2. To show that the hierarchical pooling operation in the HBE model is necessary and beyond a dimension reduction strategy, we directly select the 8 key nodes, identified by the last pooling layer of HBE, and adopt a stacked graph convolution block to generate these 8 key nodes’ embedded features and use them to train the MLP block for regression tasks. Table 2 shows that the prediction performances, when using the 8 key nodes, are much worse than those of HBE for all tasks, which may due to that the HBE model summarizes not only the information of each community member but also the local structures onto the corresponding community centroid node, while this kind of semantic information is ignored when only embedding 8 nodes.

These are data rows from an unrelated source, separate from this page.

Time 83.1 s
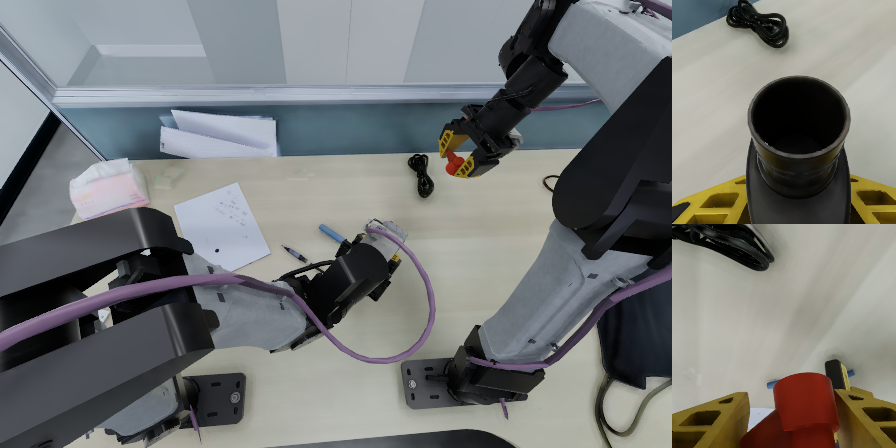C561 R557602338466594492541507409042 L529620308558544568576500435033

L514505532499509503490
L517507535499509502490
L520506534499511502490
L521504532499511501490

3. To show that our results are stable under different hyperparameters, we present the regression results with different (1) numbers of E-P blocks, (2) pooling ratios and (3) dimensions of initialized node features for jointly predicting three ASR scores. First, we fix the pooling ratio and initialized feature dimensions as 0.4 and 4 respectively, the performance of HBE when the number of E-P blocks ranges in [1, 2, 3] are [2.17(7.8 × 10⁻⁵, 2.01(1.3 × 10⁻³), 2.06(2.6 × 10⁻⁴)]. Second, we fix the number of E-P blocks and pooling ratio as 2 and 0.4 respectively, the performance of HBE when the initialized feature dimension ranges in [2, 4, 6] are [2.09(3.0 × 10⁻⁴), 2.01(1.3 × 10⁻³), 2.17(9.8 × 10−5)]. Finally, we fix the number of E-P blocks and initialized feature dimension as 2 and 4 respectively, the performance of HBE when the pooling ratio ranges in [0.3, 0.4, 0.5] are [2.32(8.1 × 10⁻⁵), 2.01(1.3 × 10⁻³), 2.22(1.9 × 10⁻⁴)]. All these results are very similar to our result (1.98(2.4 × 10⁻⁴)) reported in the last column of Table 1, which demonstrates the stability of our HBE model. Note that the results in parameter ablation studies are different from the Table 1. The reason is that the initialized features of graph nodes here are randomly sampled from a Gaussian distribution, however, the initialized graph node features in Table 1 and 2 are set as 25%, median, 75%, max of BOLD signal, which is mentioned in section 3.1.

Table 2.

Regression Mean Absolute Error (MAE) with corresponding standard deviation (×⁻⁵) under 5-fold crossvalidation. The values in bold show the best results.

	Aggr.	Rule	Intr.	All
8-nodes	2.25(27)	3.07(79)	3.91(102)	7.62(11)
HBE	0.82(66)	0.71(125)	1.02(12)	1.98(24)

3.4. Visualization of HBE patterns

Figure 2 illustrates how the information is hierarchically aggregated from the entire brain network to nodes and eventually can be used in the regression model to predict the clinical symptoms, which indicates similar cooperativity among nodes in predicting similar behavioral scores. For example, node 7, 8, 9 and 10 always serve as community centers and cooperate together in the whole graph representation among the three tasks. Future work will be conducted to explore the biological basis for these hierarchical patterns.

Fig. 2.

Community-based hierarchical pooling derived from the HBE model. The red numbers indicate community centroid nodes. Each small patch in circles indicates a community. The graph is scaled down from the outer to the inner circle.

4. CONCLUSION

Here we propose a new explainable hierarchical graph learning framework, HBE, to capture the graph representations based on the community structures. We deploy the proposed framework to learn the patterns of brain networks for predicting three behavioral scores. Our experimental results demonstrate the superiority of our HBE model, compared to various baseline methods. Meanwhile, the proposed HBE model explicitly uncovers the informative graph hierarchical patterns’ similarities across three related tasks.